Nordirland nach dem Brexit

Land von Nordirland
Land von Nordirland

Seit dem Referendum im Jahr 2016 haben sich die Brexit-Verhandlungen immer wieder beim Thema Nordirland verhakt. Folgende Veränderungen in Nordirland sind ab dem 1. Januar 2021 denkbar: 

Verlagerung der Zollkontrollen:

Um ein Wiederaufflammen des Nordirlandkonflikts zu verhindern, muss eine harte Grenze zum EU-Mitglied Irland vermieden werden. Trotzdem müssen in Nordirland Zollkontrollen bei Waren aus den anderen Landesteilen Großbritanniens – also England, Schottland und Wales – vorgenommen werden. 

Der derzeitige Plan sieht eine Verlagerung der Kontrollstellen an die Häfen der Irischen See vor. Anhänger der nordirischen Unionspartei, die sich für einen Verbleib Nordirlands in Großbritannien stark machen, befürchten jedoch die Entstehung einer neuen „Seegrenze“ zur britischen Insel. In ihren Augen bindet diese Entscheidung Nordirland wirtschaftlich an das EU-Mitglied Irland. Menschen, die sich für eine Vereinigung Nordirlands mit Irland aussprechen, könnten ihrem Ziel dadurch näher kommen, befürchten sie.

Demographischer Wandel:

Das Karfreitagsabkommen von 1998 hat den 30-jährigen gewaltsamen Widerstand gegen die Herrschaft der Briten in Nordirland beendet. Es sieht vor, dass Menschen, die in Nordirland geboren werden, sich für die britische oder die irische Staatsangehörigkeit entscheiden können. Es ist auch möglich, beide Staatsbürgerschaften zu erwerben. 

Mehr als 800.000 der insgesamt 1,8 Millionen Einwohner Nordirlands besitzen derzeit irische Pässe, wie FactCheckNI ermittelte. Seit dem Brexit-Referendum ist die Nachfrage demnach stark gestiegen, da viele Menschen EU-Bürger bleiben wollen. 

Im kommenden Jahr, wenn die Auswirkungen des Brexit spürbar werden, könnten die Anträge weiter zunehmen. Wenn ein Großteil der Einwohner Nordirlands einen irischen Pass besitzt, könnte das die Forderungen nach einem vereinten Irland weiter anheizen. Es würde außerdem zu der bizarren Situation einer Nicht-EU-Region führen, deren Einwohner mehrheitlich EU-Bürger sind.

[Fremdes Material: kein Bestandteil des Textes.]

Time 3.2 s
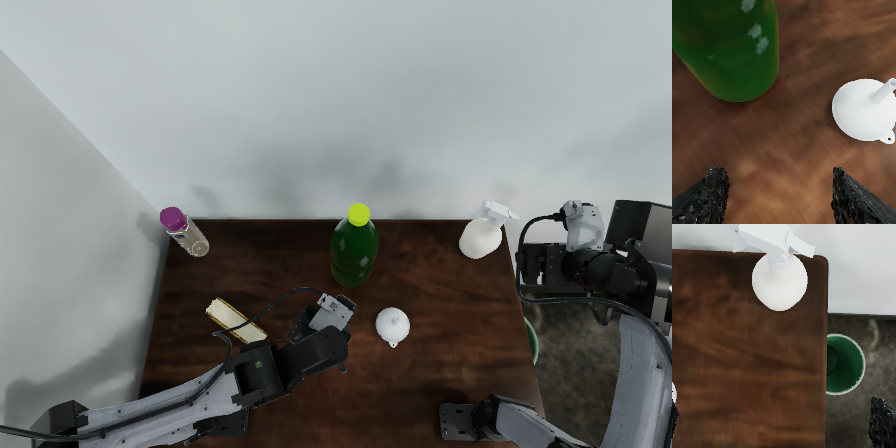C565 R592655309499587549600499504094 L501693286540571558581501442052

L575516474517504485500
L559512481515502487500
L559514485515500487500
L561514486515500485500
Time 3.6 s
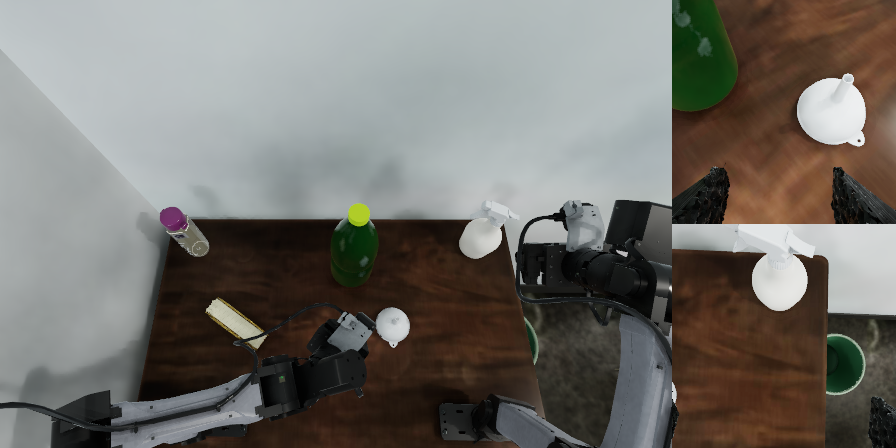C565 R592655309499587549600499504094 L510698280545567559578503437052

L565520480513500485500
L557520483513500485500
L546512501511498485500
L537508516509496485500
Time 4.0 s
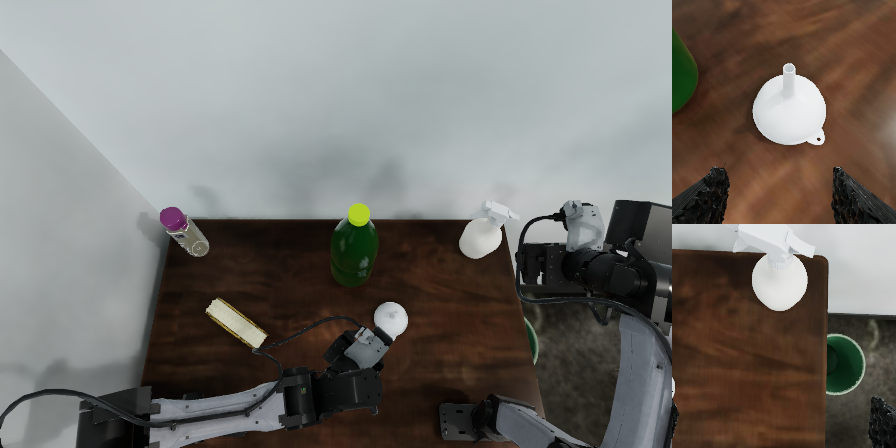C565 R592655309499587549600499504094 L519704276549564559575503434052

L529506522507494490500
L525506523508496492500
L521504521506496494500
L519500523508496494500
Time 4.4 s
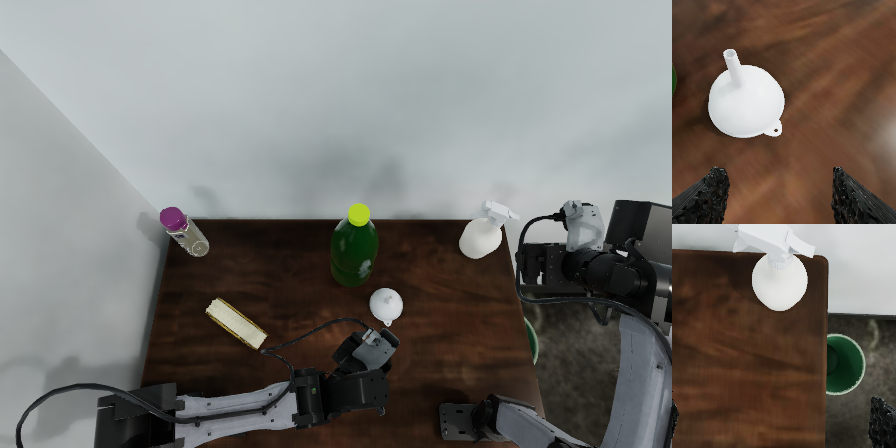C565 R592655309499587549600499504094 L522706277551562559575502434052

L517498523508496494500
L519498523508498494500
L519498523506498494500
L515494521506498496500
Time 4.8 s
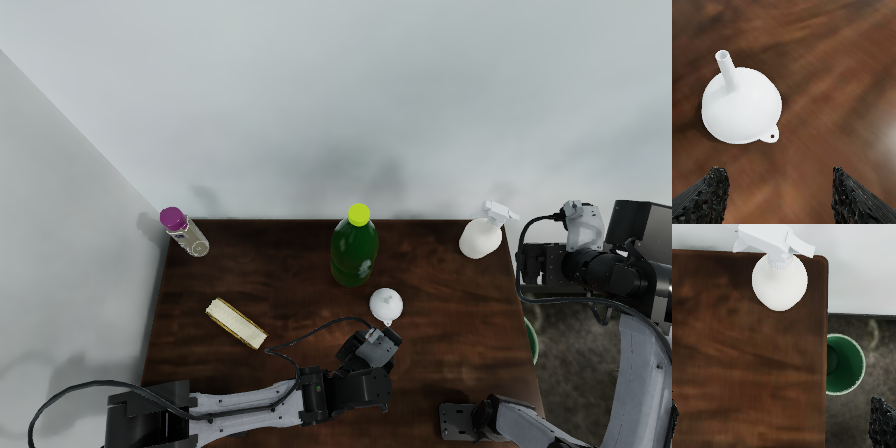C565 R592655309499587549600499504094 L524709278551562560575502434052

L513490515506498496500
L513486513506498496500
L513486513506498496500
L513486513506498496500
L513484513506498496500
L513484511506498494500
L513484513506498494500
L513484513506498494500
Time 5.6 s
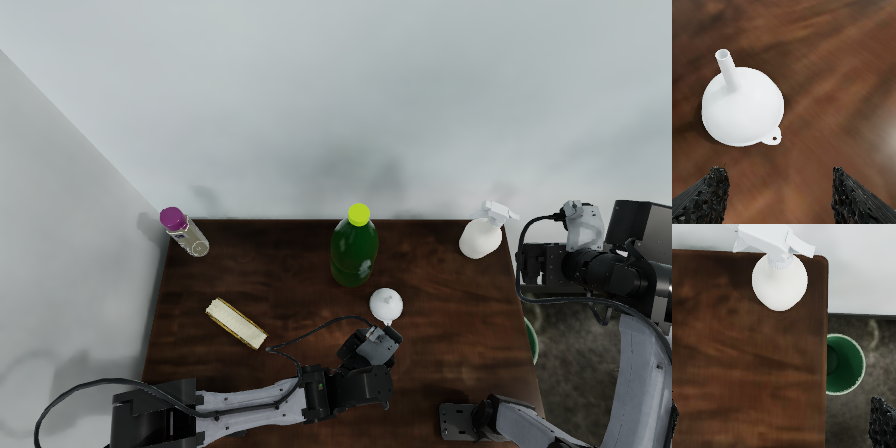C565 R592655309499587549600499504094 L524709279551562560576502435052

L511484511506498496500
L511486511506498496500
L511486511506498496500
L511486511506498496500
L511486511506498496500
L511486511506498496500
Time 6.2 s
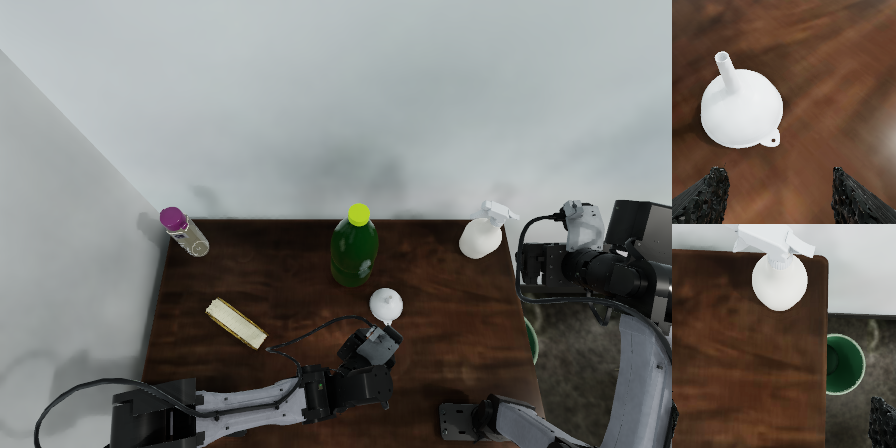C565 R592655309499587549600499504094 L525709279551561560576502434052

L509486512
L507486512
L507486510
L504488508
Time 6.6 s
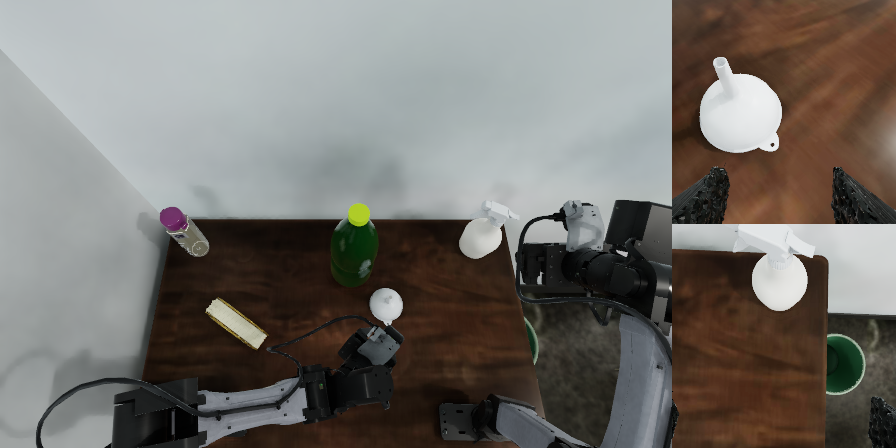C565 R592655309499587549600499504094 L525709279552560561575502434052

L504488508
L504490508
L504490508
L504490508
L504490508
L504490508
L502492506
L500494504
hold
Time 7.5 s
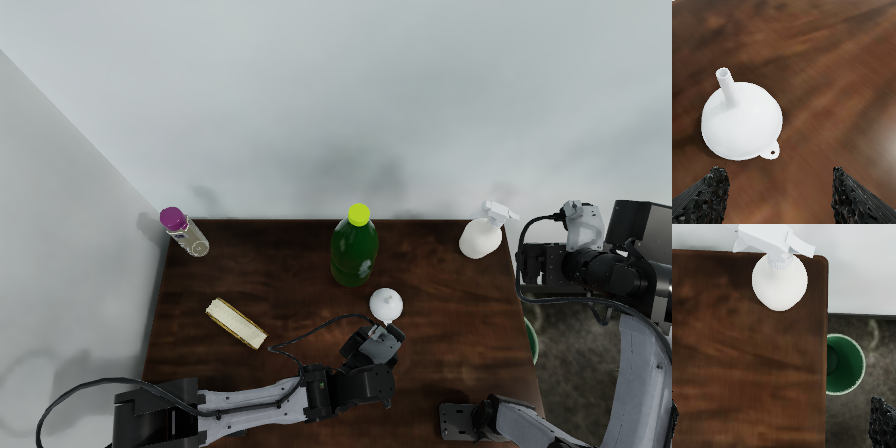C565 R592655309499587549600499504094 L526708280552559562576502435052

Belastungen für die Wirtschaft:

Nordirland wird weiterhin die EU-Binnenmarktstandards für Waren beachten – insbesondere für Industrieerzeugnisse und landwirtschaftliche Produkte. Zugleich werden Einfuhrdeklarationen für Waren notwendig, die von der britischen Insel kommen. Es gibt Anzeichen dafür, dass diese Bestimmungen die nordirische Wirtschaft belasten könnten, da zusätzliche Verwaltungskosten erforderlich werden. London hatte seine Unterstützung versprochen, doch Lobbygruppen kritisieren, dass die Kosten und der Aufwand der zusätzlichen Kontrollen trotzdem an den nordirischen Unternehmern hängen bleiben könnten. 

Steigende Lebenshaltungskosten:

Alle zusätzlichen Kosten bei der Einfuhr könnten die Unternehmer an die Verbraucher weitergeben. Fast ein Drittel der in Nordirland verkauften Waren stammen von der britischen Insel. Ohne ein staatliches Eingreifen könnten manche „Geschäftsmodelle unrentabel werden“, warnte der Vorsitzende des nordirischen Einzelhandelskonsortiums, Aodhán Connolly. Dadurch würden wiederum die Preise steigen und die Auswahl an Produkten sinken, sagte er und betonte, dass die Konsumenten in Nordirland etwa über die Hälfte des Einkommens von britischen Haushalten verfügen. 

Ungewissheit über die Zukunft:

In Nordirland herrscht eine große Unsicherheit über die Zukunft des Landes außerhalb der Europäischen Union. Wenn Großbritannien und der EU der Abschluss eines Handelsabkommens gelingen sollte, könnten die Sonderregelungen für Waren überflüssig werden. Andererseits versucht die Regierung in London derzeit, Teile des Brexit-Abkommens durch einseitige Gesetze zu untergraben, insbesondere in Hinblick auf den Handel Nordirlands mit der EU. Sollte der Brexit-Vertrag scheitern, könnte sich auch die begrenzte Sicherheit, die Nordirland derzeit genießt, in Luft auflösen.